BEVERLY HILLS — Santa Monica boys' basketball coach James Hecht was frustrated throughout the game with his team's poor shooting and lack of ball movement against rival Beverly Hills on Wednesday night.
The Vikings fell to the Normans, 55-47, on the road giving them their first Ocean League loss and snapping a modest three-game winning streak.
The Vikings dropped to 2-1 in league games and 10-9 overall. The Normans improved to 3-0 in league and 13-7 overall.
The Normans wanted to show the Vikings this rivalry was not just one sided, getting out to an early 14-4 lead late in the first quarter. Three players finished in double digits and their aggressive defense made it difficult for the Vikings to hold on to the ball.
The Vikings committed six first-half turnovers and allowed nine offensive rebounds in route to a 23-15 half-time deficit.
Jonah Mathews, who was bottled up most of the game, led the Vikings with 19 points, two rebounds and two assists.
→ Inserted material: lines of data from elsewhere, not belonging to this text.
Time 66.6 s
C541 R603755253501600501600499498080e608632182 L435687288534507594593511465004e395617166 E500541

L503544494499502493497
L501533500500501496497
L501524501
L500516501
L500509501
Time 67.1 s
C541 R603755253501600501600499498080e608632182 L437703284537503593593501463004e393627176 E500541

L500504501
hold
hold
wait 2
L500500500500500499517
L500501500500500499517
The closest to him was Travis Fujita with 9.
The Vikings got as close as 39-33 in the second half before they started going backwards.
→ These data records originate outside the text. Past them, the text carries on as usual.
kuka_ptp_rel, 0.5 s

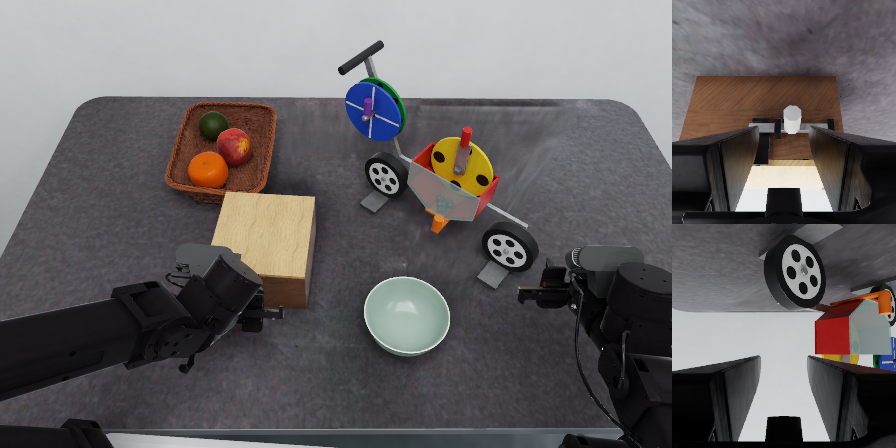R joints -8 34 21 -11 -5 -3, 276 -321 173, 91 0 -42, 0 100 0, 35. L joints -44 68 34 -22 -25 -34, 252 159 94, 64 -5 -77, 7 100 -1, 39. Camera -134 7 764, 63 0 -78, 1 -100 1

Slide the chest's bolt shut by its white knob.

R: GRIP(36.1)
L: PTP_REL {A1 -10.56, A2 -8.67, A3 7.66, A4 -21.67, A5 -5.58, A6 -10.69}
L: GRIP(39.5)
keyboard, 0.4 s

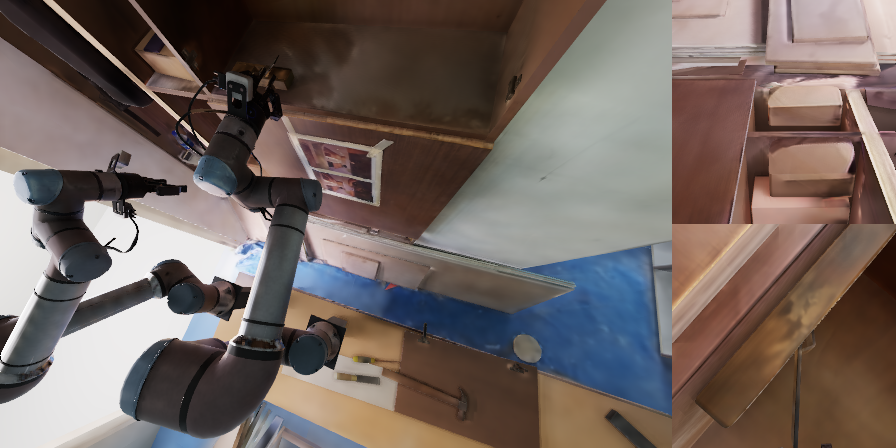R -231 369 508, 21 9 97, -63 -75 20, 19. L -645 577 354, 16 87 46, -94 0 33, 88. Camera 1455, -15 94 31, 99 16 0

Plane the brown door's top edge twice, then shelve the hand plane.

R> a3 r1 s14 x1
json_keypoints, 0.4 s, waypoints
Sophomore Trevor Bergher lit up the Vikings, scoring 13 of his 16 points in the third quarter by way of the three-pointer. He finished with four made three-pointers.
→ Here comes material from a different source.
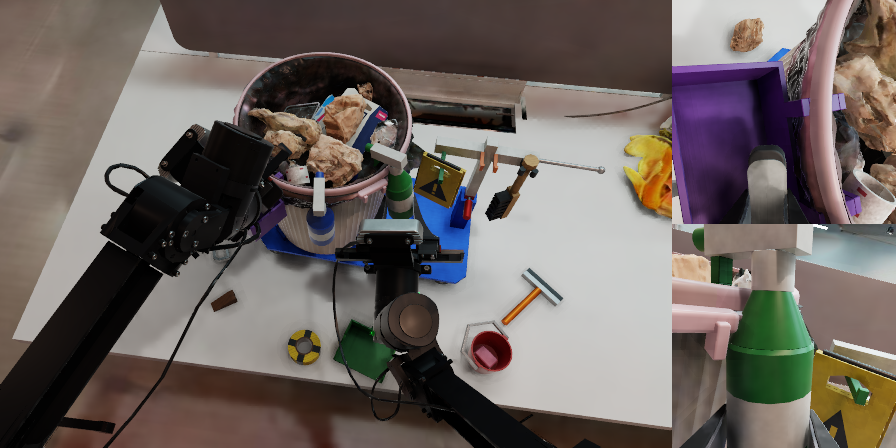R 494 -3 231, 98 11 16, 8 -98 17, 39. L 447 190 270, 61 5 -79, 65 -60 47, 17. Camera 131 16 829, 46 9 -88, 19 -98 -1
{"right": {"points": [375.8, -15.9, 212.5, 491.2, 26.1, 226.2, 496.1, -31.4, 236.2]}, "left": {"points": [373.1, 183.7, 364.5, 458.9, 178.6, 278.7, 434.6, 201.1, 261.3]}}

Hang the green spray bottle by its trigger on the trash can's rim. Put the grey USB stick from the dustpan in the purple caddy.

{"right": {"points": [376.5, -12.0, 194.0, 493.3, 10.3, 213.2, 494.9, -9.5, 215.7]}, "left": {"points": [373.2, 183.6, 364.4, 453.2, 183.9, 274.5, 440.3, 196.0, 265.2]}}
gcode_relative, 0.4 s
The Normans also had six blocks on bad shot selections by the Vikings.
"We were our own worst enemy tonight," Hecht said. "We gave up too many offensive rebounds and second and third chances to the basket."
The Normans double-teamed Mathews forcing him to get it to his teammates, who had difficulty converting points.
"We didn't shoot particularly well tonight," Hecht said "I thought we could have shared the ball a little bit better tonight."
Hecht admitted the recent string of injuries has hurt his team, but they are getting healthy and believes their up and down season can be steadied once they are at full strength.
"We've had three or four guys hurt all year and we're just now starting to get healthy; that's impacted us a little bit," he said. "We'll be fine, we'll bounce back, we just have to get back into the gym, coach them up and work a little harder."
A key injury is junior Nuwriyl Williams, who hurt his knee in the first game of the season and re-aggravated it in the Redondo tournament last month, but Hecht is hopeful he will return soon. Williams got an MRI last week.
"We're just waiting on the results. I think structurally his knee is fine. It's a bone bruise on the knee," Hecht said.
The Vikings come home to play Morningside on Friday at 7:30 p.m.